Abstract: Advanced stages of neuroblastoma show increased expression of matrix metalloproteinases MMP-2 and MMP-9 (Y. Sugiura et al ., Cancer Res., 58: 2209–2216, 1998) that have been implicated in many steps of tumor progression, suggesting that they play a contributory role. Using pharmacological and genetic approaches, we have examined the role of these MMPs in progression of SK-N-BE (2).10 human neuroblastoma tumors orthotopically xenotransplanted into immunodeficient mice. Mice treated with Prinomastat, a synthetic inhibitor of MMPs, showed an inhibition of tumor cell proliferation in implanted tumors and a prolonged survival (50 versus 39 days in control group, P < 0.035). Treatment with Prinomastat did not affect formation of liver metastases ( P = 0.52) but inhibited intravascular colonization by the tumor cells in the lung by 73.8% ( P = 0.03) and angiogenesis in both primary tumors and experimental liver metastases. The primary tumors from Prinomastat-treated mice showed a 39.3% reduction in endothelial area detected by PECAM/CD31 staining in tumor sections ( P < 0.001), primarily due to the presence of smaller vessels ( P = 0.004). MMP-2 is expressed by neuroblastoma tumor cells and stromal cells, whereas MMP-9 is exclusively expressed by stromal cells, particularly vascular cells.

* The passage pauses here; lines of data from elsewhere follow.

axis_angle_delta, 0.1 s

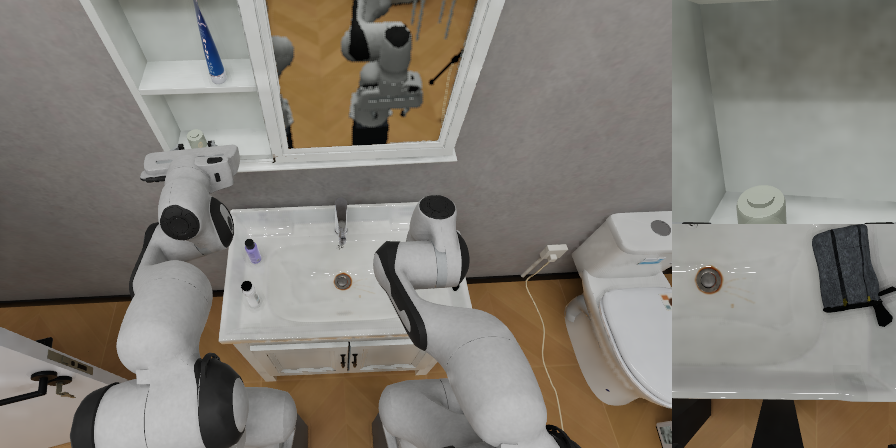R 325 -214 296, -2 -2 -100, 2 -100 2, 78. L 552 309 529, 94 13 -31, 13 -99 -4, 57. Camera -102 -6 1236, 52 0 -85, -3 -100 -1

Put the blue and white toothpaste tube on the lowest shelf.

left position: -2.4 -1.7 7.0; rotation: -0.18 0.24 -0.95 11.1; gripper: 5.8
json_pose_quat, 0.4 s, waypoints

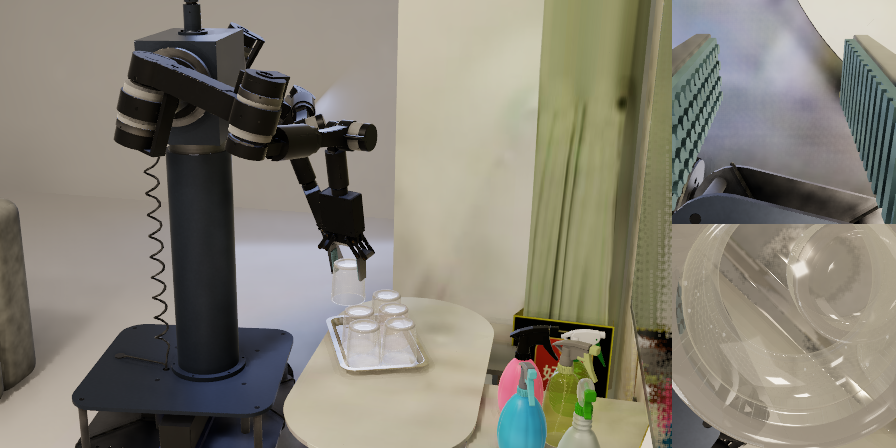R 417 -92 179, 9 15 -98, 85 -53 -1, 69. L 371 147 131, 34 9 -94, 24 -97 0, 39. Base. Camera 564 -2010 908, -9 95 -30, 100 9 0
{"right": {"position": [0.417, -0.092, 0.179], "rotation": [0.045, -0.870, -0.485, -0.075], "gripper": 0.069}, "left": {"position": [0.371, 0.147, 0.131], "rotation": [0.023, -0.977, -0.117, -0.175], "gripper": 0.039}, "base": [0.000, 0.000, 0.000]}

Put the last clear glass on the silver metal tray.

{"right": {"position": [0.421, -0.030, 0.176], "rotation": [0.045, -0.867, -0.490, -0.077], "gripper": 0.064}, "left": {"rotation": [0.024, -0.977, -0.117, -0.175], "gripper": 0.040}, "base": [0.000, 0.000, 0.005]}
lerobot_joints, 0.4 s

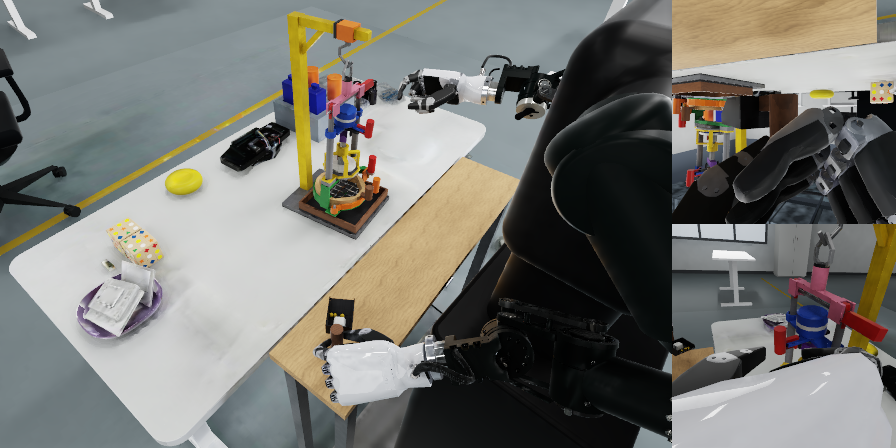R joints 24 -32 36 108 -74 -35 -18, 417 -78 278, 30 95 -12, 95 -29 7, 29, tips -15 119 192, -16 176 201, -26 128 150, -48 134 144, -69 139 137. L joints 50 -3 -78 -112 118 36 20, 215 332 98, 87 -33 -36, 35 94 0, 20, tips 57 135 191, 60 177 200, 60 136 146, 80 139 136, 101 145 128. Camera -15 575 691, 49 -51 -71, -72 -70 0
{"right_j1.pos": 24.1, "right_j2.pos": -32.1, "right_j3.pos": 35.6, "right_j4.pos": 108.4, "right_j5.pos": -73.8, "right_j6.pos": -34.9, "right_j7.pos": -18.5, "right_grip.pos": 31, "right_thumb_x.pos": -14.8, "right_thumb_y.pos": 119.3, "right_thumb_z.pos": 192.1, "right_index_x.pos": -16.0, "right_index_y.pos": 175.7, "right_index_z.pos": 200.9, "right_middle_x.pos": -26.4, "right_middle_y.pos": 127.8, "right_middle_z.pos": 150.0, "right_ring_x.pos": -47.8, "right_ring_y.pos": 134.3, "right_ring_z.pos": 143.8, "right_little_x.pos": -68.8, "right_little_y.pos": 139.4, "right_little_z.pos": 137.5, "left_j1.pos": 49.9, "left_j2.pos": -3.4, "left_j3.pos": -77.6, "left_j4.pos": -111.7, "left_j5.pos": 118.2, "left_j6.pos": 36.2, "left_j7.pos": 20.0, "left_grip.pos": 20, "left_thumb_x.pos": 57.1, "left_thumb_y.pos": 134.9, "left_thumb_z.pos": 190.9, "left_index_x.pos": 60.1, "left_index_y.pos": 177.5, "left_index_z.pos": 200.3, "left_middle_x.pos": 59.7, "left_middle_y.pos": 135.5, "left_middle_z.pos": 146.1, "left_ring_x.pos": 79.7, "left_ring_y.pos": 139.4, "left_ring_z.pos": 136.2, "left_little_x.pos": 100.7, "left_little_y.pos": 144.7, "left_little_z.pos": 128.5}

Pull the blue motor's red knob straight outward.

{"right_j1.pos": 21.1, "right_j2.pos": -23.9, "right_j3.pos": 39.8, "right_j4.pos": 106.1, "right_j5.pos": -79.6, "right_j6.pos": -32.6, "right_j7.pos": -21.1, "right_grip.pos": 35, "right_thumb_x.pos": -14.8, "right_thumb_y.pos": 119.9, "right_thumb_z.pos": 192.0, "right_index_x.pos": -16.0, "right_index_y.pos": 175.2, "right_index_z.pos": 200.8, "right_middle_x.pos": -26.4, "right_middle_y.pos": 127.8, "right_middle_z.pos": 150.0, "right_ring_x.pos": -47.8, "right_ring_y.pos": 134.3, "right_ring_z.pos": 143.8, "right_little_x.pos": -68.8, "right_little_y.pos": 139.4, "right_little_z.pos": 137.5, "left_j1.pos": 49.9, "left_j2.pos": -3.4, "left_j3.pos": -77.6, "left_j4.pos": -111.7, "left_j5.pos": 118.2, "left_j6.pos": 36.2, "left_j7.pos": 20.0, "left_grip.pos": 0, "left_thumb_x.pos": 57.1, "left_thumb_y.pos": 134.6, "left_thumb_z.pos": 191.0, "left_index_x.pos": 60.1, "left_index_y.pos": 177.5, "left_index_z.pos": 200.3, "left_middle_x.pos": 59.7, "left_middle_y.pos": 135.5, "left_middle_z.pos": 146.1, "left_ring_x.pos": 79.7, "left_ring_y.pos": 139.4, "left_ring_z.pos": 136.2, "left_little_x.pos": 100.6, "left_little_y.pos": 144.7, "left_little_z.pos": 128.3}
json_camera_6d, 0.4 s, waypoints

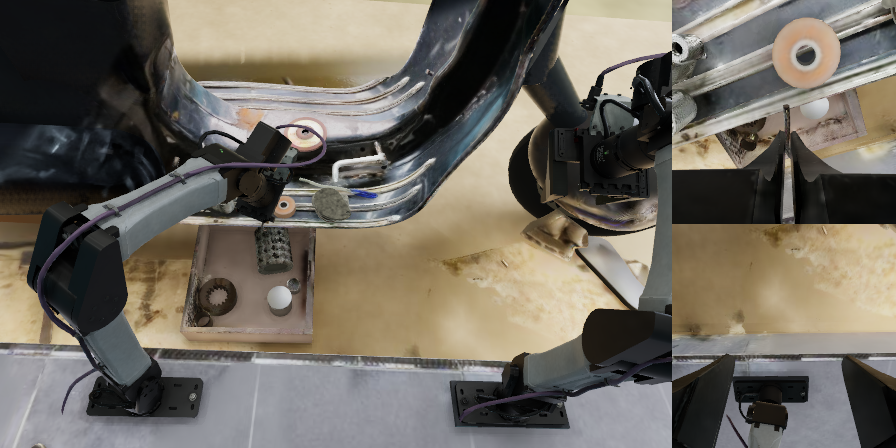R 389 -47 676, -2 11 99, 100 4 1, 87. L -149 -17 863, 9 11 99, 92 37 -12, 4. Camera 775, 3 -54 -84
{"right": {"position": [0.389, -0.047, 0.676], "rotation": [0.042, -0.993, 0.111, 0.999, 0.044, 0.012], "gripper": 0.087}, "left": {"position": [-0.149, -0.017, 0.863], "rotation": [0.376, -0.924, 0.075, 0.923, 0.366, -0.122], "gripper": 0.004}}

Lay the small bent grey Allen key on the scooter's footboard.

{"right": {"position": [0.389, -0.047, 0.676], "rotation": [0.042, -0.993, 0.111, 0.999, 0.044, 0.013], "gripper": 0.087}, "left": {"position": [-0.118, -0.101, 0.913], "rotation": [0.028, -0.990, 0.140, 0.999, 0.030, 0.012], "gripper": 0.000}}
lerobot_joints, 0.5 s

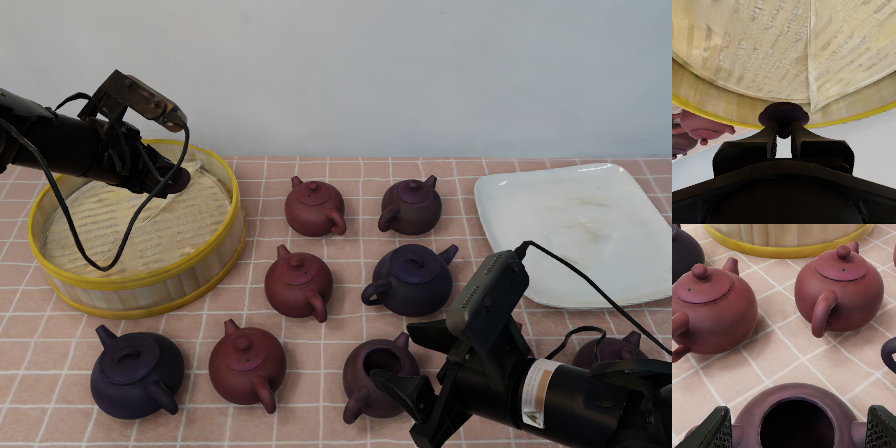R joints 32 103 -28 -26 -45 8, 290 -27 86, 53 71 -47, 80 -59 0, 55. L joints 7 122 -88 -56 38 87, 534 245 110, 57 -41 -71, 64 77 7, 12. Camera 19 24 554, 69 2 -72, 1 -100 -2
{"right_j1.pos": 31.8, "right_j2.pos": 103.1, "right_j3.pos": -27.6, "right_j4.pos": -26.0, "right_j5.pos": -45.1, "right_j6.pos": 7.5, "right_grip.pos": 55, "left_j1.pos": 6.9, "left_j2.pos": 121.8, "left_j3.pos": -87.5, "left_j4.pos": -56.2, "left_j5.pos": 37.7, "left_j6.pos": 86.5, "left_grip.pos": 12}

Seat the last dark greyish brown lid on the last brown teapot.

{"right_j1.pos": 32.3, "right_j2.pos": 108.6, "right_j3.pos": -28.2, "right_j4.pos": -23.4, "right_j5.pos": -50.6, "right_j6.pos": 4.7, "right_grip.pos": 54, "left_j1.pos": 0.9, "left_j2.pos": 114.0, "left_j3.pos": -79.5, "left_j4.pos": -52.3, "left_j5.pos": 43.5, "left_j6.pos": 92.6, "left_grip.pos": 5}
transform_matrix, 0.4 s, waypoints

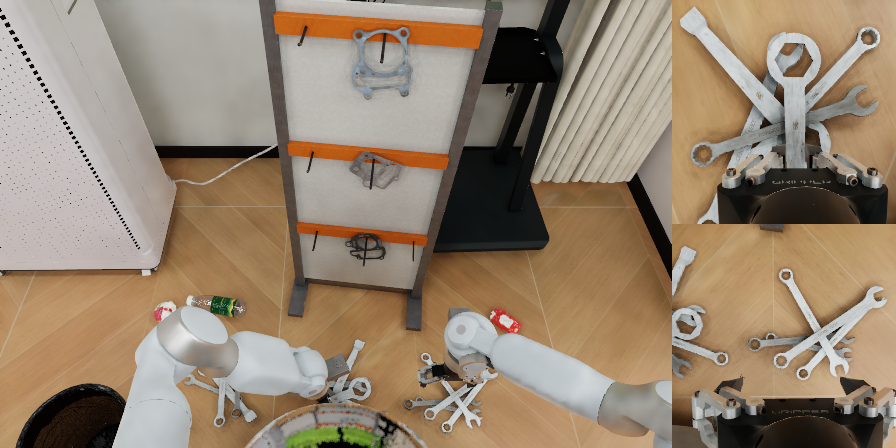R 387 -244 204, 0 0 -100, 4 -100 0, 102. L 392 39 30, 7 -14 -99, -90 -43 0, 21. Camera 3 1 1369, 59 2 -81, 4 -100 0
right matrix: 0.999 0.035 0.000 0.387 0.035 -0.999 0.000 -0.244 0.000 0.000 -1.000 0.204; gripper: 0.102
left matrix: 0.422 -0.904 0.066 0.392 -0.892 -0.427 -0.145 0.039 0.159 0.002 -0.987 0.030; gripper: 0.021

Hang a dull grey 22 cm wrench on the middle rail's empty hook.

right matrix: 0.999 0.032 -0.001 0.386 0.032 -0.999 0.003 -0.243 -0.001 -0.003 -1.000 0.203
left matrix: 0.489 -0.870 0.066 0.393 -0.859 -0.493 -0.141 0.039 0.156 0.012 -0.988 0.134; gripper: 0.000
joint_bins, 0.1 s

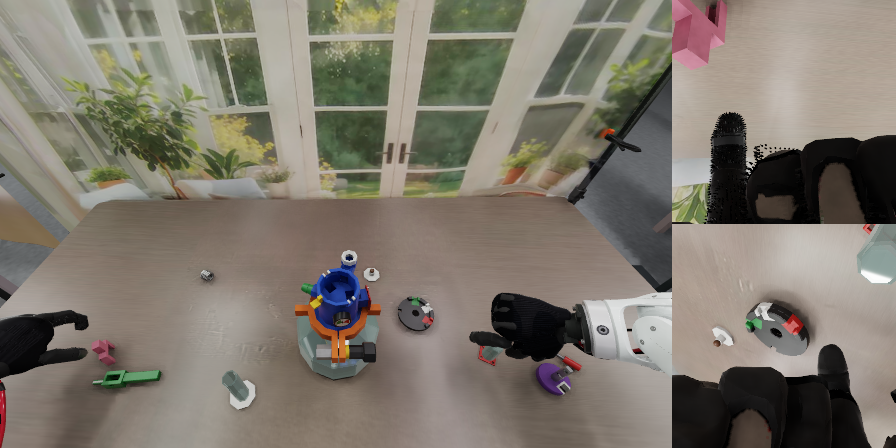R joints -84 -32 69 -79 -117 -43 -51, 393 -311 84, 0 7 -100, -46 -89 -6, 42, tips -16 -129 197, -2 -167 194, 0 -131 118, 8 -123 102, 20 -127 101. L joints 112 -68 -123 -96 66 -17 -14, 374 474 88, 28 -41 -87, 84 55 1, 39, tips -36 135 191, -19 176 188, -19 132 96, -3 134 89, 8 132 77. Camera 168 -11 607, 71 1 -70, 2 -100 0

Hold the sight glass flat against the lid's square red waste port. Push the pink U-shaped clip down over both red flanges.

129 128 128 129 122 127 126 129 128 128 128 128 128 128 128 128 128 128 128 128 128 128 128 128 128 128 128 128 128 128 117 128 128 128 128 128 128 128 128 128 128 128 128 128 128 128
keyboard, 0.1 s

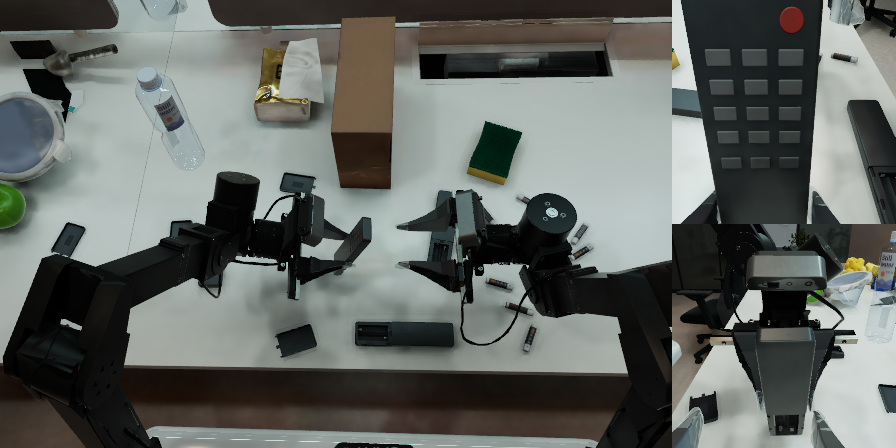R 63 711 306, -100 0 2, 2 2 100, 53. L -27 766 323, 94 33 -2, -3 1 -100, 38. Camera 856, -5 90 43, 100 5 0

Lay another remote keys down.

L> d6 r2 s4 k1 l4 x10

To examine the contribution of MMP-9 to tumor angiogenesis, we generated RAG1/MMP-9 double-deficient mice. We observed a significant inhibition of angiogenesis in the immunodeficient RAG1/MMP-9 double-deficient mice orthotopically implanted with tumor cells ( P = 0.043) or implanted s.c. with a mixture of tumor cells and Matrigel ( P < 0.001). Using an FITC-labeled lectin, we demonstrated an inhibition in the architecture of the tumor vasculature in MMP-9-deficient mice, resulting in fewer and smaller blood vessels. These changes were associated with a 48% decrease in pericytes present along microvessels. Taken together, the data demonstrate that in neuroblastoma, stromally derived MMP-9 contributes to angiogenesis by promoting blood vessel morphogenesis and pericyte recruitment.